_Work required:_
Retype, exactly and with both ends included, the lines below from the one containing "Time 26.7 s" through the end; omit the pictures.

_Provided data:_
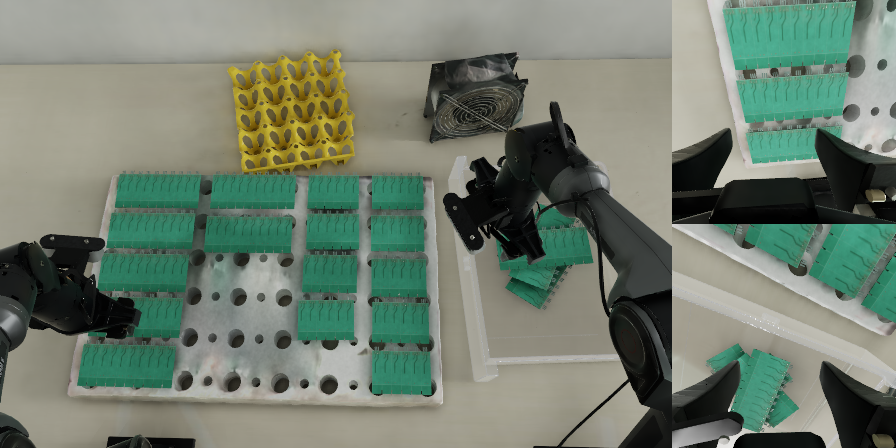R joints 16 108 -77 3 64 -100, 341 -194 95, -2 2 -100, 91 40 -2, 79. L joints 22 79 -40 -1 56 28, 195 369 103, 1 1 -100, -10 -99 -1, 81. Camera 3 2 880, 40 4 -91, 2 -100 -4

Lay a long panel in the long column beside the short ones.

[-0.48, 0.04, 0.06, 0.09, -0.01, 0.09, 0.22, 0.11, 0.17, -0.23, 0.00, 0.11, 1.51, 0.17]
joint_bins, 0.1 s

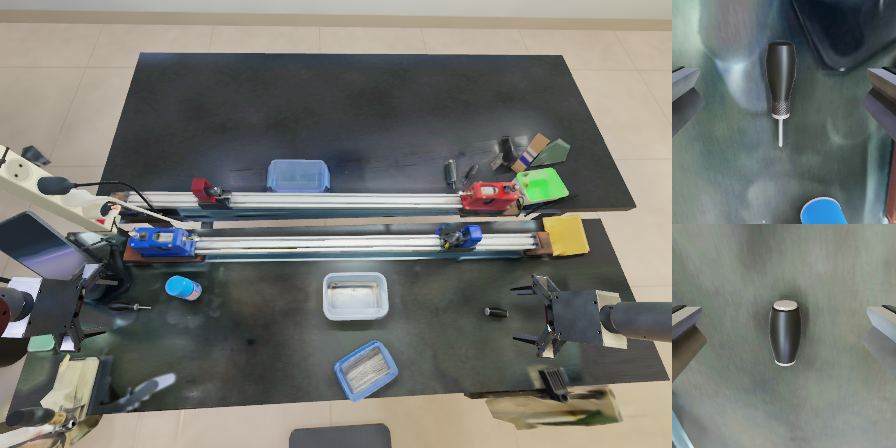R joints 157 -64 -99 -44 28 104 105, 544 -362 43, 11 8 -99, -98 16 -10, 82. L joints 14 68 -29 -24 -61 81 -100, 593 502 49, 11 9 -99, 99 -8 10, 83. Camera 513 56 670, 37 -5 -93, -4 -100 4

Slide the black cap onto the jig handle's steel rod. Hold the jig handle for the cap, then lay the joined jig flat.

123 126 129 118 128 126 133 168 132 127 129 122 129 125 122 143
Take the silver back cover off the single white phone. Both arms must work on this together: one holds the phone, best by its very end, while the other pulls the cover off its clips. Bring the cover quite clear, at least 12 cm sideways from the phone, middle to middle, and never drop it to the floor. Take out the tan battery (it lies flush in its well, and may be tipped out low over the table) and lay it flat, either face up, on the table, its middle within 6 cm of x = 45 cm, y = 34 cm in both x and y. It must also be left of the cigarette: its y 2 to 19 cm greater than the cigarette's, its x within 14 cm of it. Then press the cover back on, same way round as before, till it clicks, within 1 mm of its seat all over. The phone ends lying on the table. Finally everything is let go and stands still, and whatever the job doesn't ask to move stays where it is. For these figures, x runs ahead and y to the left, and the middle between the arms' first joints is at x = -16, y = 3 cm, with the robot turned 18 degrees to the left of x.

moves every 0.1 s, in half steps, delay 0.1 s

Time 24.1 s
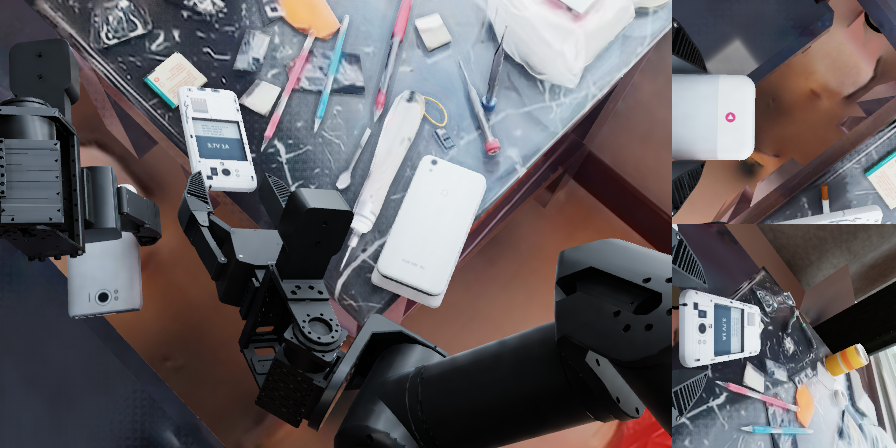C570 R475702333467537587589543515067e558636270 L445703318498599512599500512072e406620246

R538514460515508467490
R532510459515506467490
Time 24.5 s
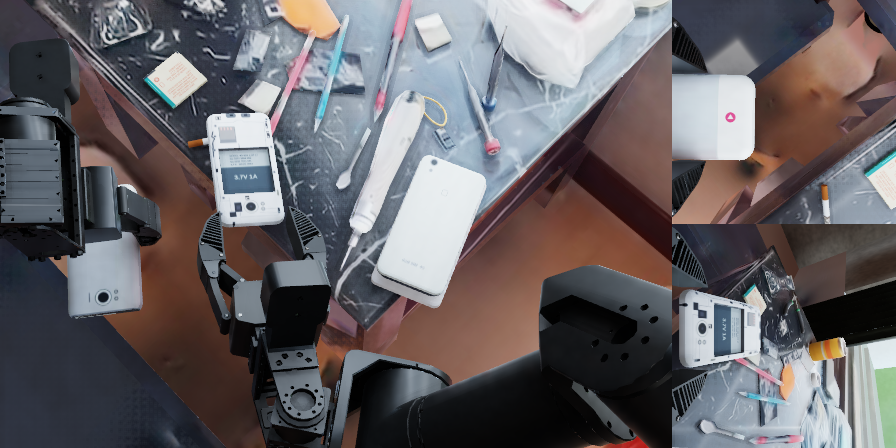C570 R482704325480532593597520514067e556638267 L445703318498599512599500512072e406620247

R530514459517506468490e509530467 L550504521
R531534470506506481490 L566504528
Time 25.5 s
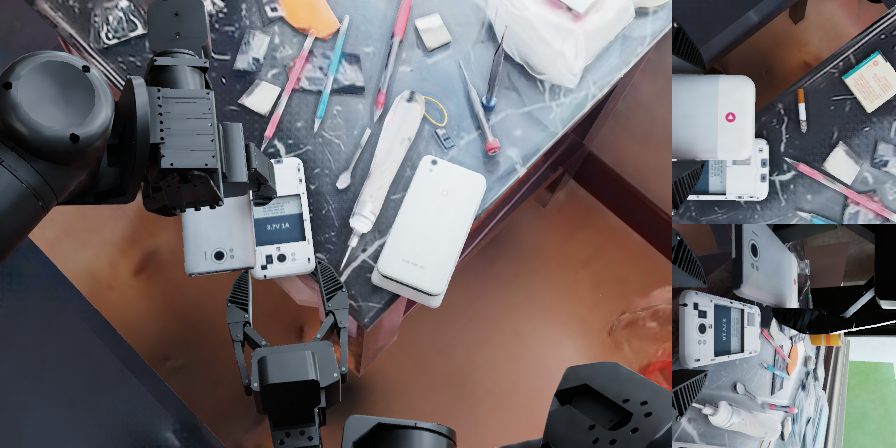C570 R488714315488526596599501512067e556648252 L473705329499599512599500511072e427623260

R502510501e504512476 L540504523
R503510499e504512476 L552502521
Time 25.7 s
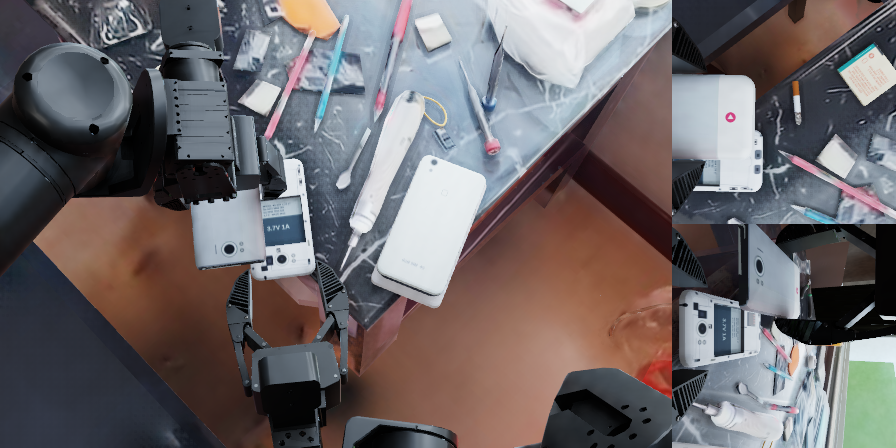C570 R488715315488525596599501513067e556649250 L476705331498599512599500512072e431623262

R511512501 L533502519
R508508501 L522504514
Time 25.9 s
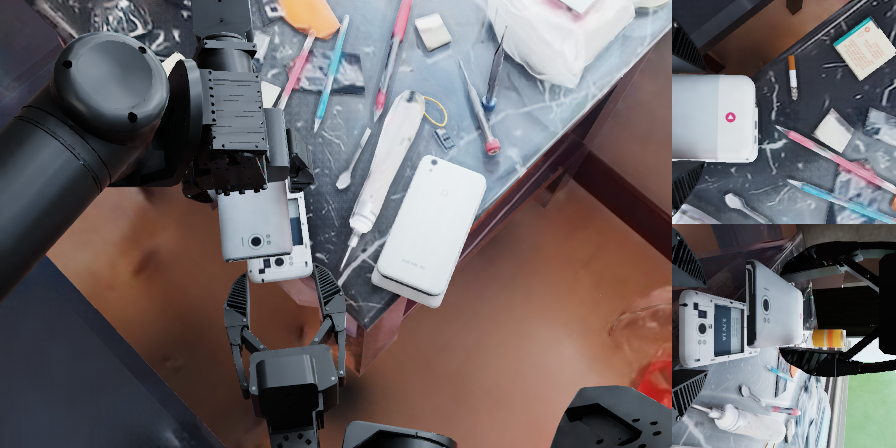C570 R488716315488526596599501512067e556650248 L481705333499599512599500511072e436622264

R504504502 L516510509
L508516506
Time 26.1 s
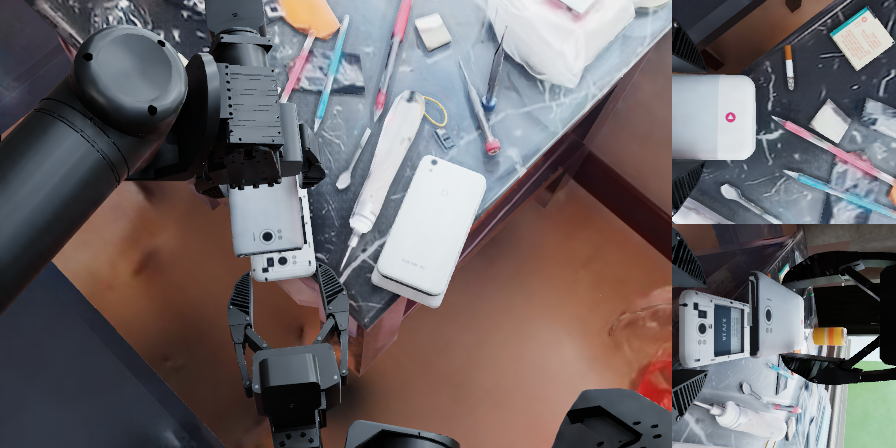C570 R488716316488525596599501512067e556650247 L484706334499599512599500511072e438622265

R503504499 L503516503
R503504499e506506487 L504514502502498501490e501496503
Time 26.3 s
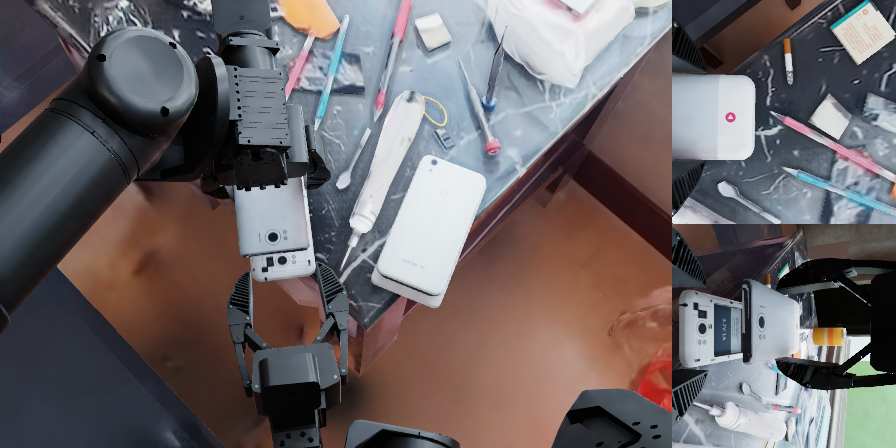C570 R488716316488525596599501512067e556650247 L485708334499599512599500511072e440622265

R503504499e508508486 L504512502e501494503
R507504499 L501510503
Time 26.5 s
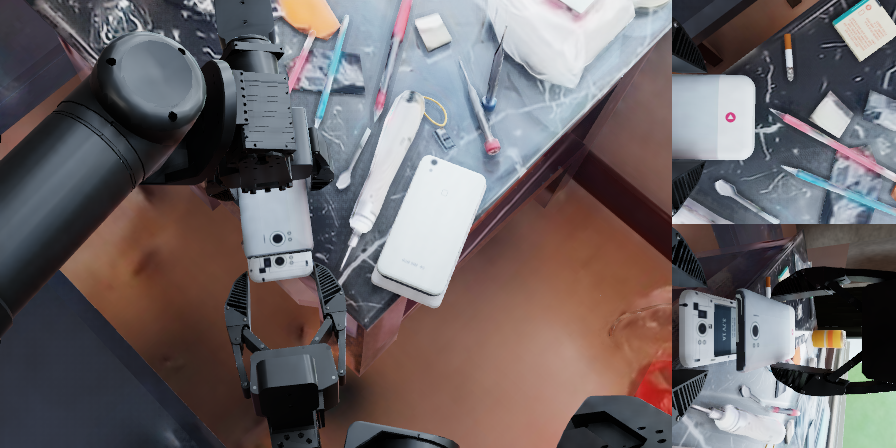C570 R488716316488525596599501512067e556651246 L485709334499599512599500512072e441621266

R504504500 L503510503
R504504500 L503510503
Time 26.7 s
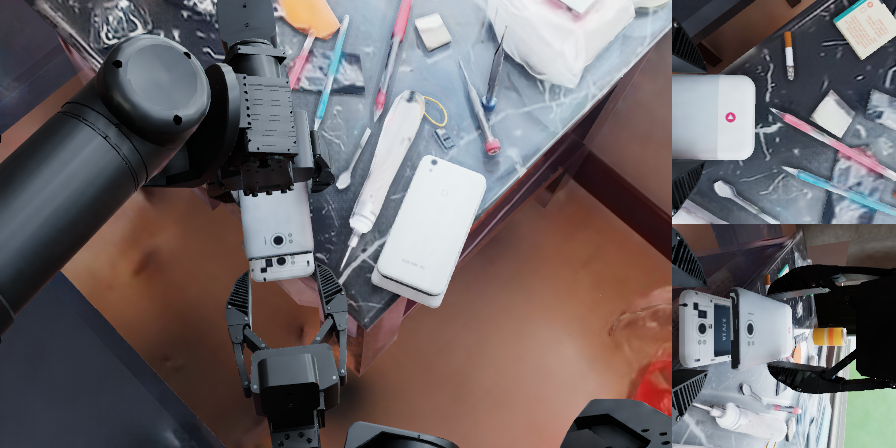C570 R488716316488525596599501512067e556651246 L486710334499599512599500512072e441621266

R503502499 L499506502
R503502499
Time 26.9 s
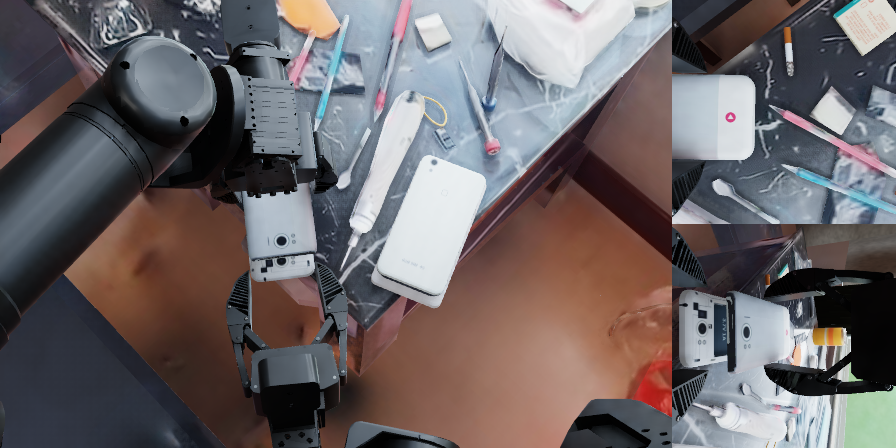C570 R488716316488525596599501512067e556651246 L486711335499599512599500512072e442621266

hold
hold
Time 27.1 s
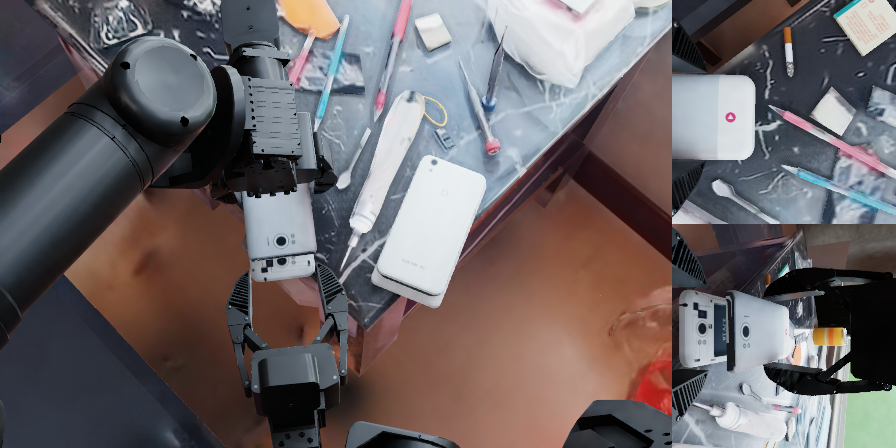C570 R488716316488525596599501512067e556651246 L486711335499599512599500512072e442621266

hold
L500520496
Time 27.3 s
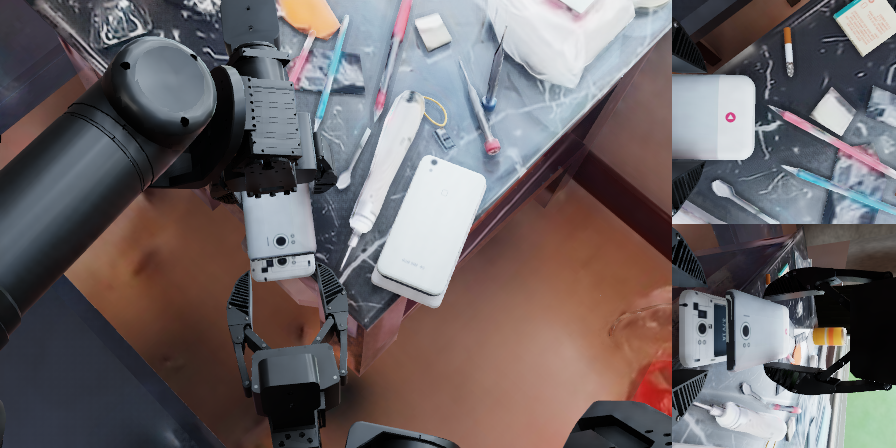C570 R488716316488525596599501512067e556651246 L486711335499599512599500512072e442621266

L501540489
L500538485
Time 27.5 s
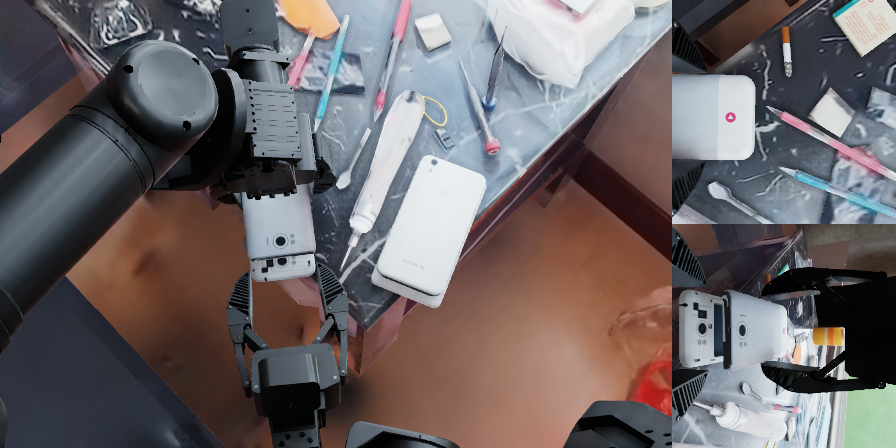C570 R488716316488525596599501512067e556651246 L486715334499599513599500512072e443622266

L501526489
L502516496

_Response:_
Time 26.7 s
C570 R488716316488525596599501512067e556651246 L486710334499599512599500512072e441621266

R503502499 L499506502
R503502499
Time 26.9 s
C570 R488716316488525596599501512067e556651246 L486711335499599512599500512072e442621266

hold
hold
Time 27.1 s
C570 R488716316488525596599501512067e556651246 L486711335499599512599500512072e442621266

hold
L500520496
Time 27.3 s
C570 R488716316488525596599501512067e556651246 L486711335499599512599500512072e442621266

L501540489
L500538485
Time 27.5 s
C570 R488716316488525596599501512067e556651246 L486715334499599513599500512072e443622266

L501526489
L502516496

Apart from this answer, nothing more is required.